文摘Background/Purpose: Severe gastrointestinal dysmotility (GID) impairs patients’ quality of life and is almost uniformly fatal after complications of parenteral nutrition. Intestinal and multivisceral transplants have been used as alternative treatment of these disorders. We studied patients with GID treated with transplantation in our center, and reviewed their outcome to determine the therapeutic efficacy of multivisceral transplants. Methods: The transplant database was searched for patients with GID from 1994 to 2001. We excluded patients with Hirschsprung disease, scleroderma, and diabetic enteropathy.
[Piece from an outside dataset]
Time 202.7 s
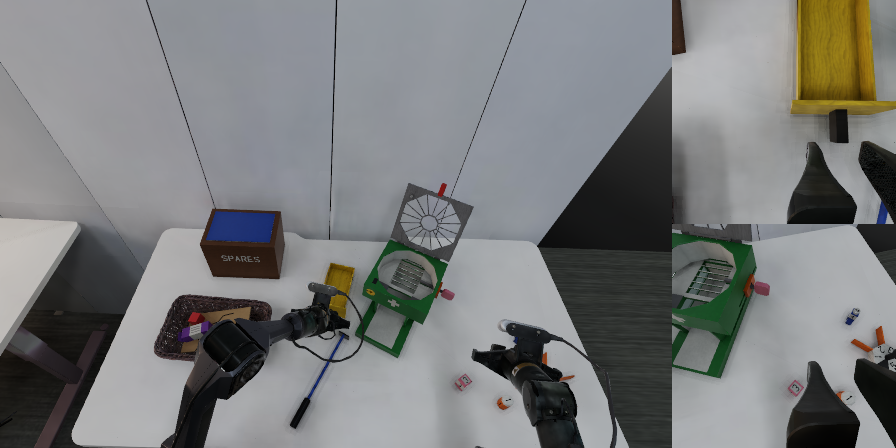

We reviewed explanted organs, histochemistry, and immunohistochemistry and classified cases by etiology. Results: We selected 12 children with GID from 124 patients transplanted. Nine presented before 1 year and 3 started with symptoms between 2 and 8 years. By combined clinical and histopathological features, 6 were classified as megacystis microcolon intestinal hypoperistalsis syndrome, 4 as chronic idiopathic intestinal pseudoobstruction, and 2 as intestinal neuronal dysplasias. Six patients died during the follow-up from 21 to 546 days after transplant. The Kaplan-Meier actuarial survival rates were 66.7% at 1 year and 50% at 3 years. Conclusions: Multivisceral transplantation is a valuable therapeutic alternative for children with severe GID who cannot be adequately managed with parenteral nutrition.